Davis, California
September 4, 2007
Seeds and global agriculture are
focus on international symposium
The
four-day symposium, "Translational Seed Biology: From Model
Systems to Crop Improvement," is hosted by the UC Davis
Plant Sciences Department. It will be held on campus in Freeborn
Hall, with a tour of Sacramento Valley seed-production
operations planned for Sept. 20.
"This international symposium will focus on how fundamental
knowledge of seed biology can be transferred into practical use
to improve the agricultural and nutritional value of crops,"
said Kent Bradford, conference coordinator and director of UC
Davis' Seed Biotechnology Center.
"The ability to modify seeds with specific changes provides
enormous potential to meet the growing global demand for food
and improved nutrition, but only if research discoveries can be
adapted to the biological requirements of seeds and to the
practical economic demands of the marketplace," Bradford said.

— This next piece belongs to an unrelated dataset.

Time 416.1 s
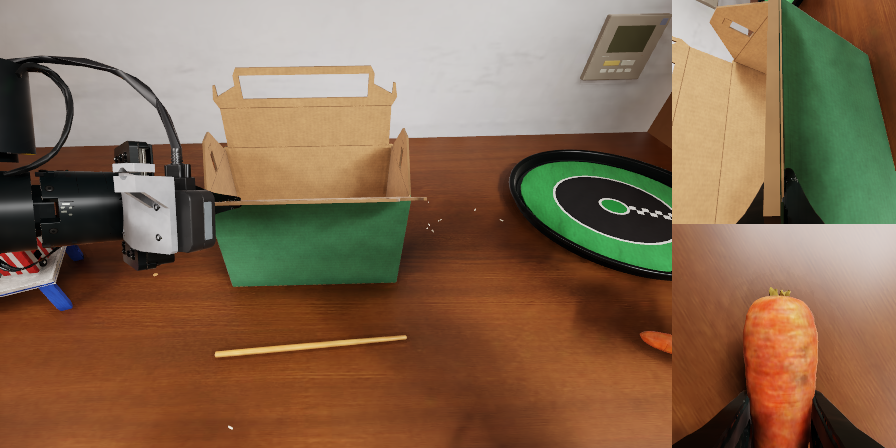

The symposium will bring together scientists who study
fundamental aspects of seed biology as well as crop scientists
and breeders who use that knowledge to develop new crop
varieties. The meeting coordinators anticipate that this broad
range of symposium participants will identify high-priority
challenges and opportunities for future crop research and
development.
Keynote speaker for the conference's opening evening session on
Sept.
17 will be Rob Horsch, director of agricultural programs for the
Bill and Melinda Gates Foundation. Horsch will discuss the
critical role of seed improvement in global agriculture.

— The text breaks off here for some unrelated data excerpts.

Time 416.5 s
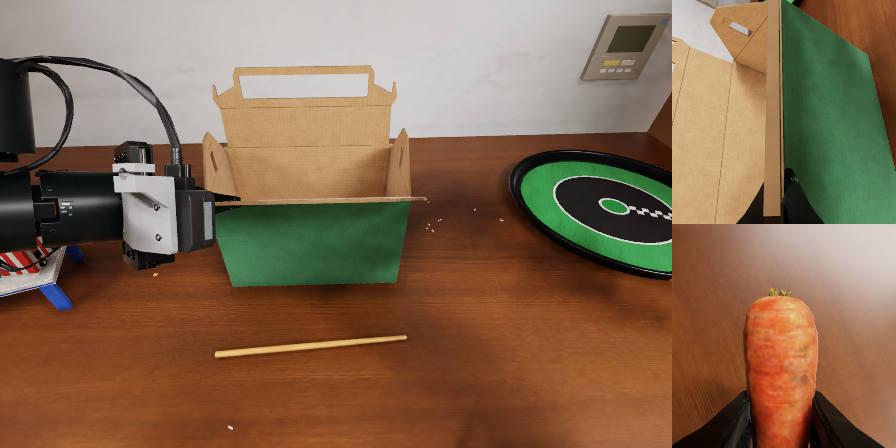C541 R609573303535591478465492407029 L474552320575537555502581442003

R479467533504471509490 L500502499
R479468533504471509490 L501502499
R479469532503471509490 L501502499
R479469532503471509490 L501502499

Other conference speakers will include:
- Robert Goldberg, a
professor and plant scientist at UCLA. Goldberg is an
elected member of the National Academy of Sciences and a
Howard Hughes Medical Institute researcher. He developed a
hybridization system that works universally in major crop
plants. (Tuesday morning)
- Jorge Dubcovsky, a
UC Davis wheat geneticist and breeder. He recently
identified a gene that can increase the protein and
micronutrient content of wheat grains, and is studying the
evolution of wheat during its domestication. (Tuesday
afternoon)
- Christina Walters
of the U.S. Department of Agriculture's National Center for
Genetic Resources Preservation in Ft. Collins, Colo. She
studies the mechanisms by which seeds age and die during
storage. The center, known as the "Fort Knox of seeds," is
the primary repository in the United States for plant seeds
and other plant hereditary material. (Wednesday morning)
- Maarten Koornneef,
director of the Max Planck Institute for Plant Breeding
Research in Cologne, Germany. He is internationally
recognized for developing the small, rapidly growing
Arabidopsis thaliana plant as a model genetic system for
plant research. Koornneef, a foreign member of the National
Academy of Sciences, has identified a number of specific
genes that regulate seed germination and dormancy.
(Wednesday afternoon)
- Yuji Kamiya,
director of the growth regulation research group at the
RIKEN Plant Science Center, a major Japanese research center
in Yokohama, Japan. He is an international leader in
identifying the natural plant hormones that regulate the
development and germination of seeds. (Wednesday afternoon)
- Jorge Mayer, a
biochemist and manager of the Golden Rice Humanitarian
Foundation in Freiburg, Germany, which seeks to
commercialize rice that is biofortified with beta-carotene,
the precursor to vitamin A. (Wednesday evening banquet)
- T.J. Higgins,
Deputy Chief of the Commonwealth Scientific and Industrial
Research Organisation (CSIRO) in Canberra, Australia. He has
developed cowpea seeds that are resistant to insects that
consume them during storage and seeds that have increased
nutritional content. (Thursday morning)
- Roger Beachy, a
distinguished plant scientist who led the research team that
developed the world's first genetically modified food crop,
a tomato variety modified for resistance to viral disease.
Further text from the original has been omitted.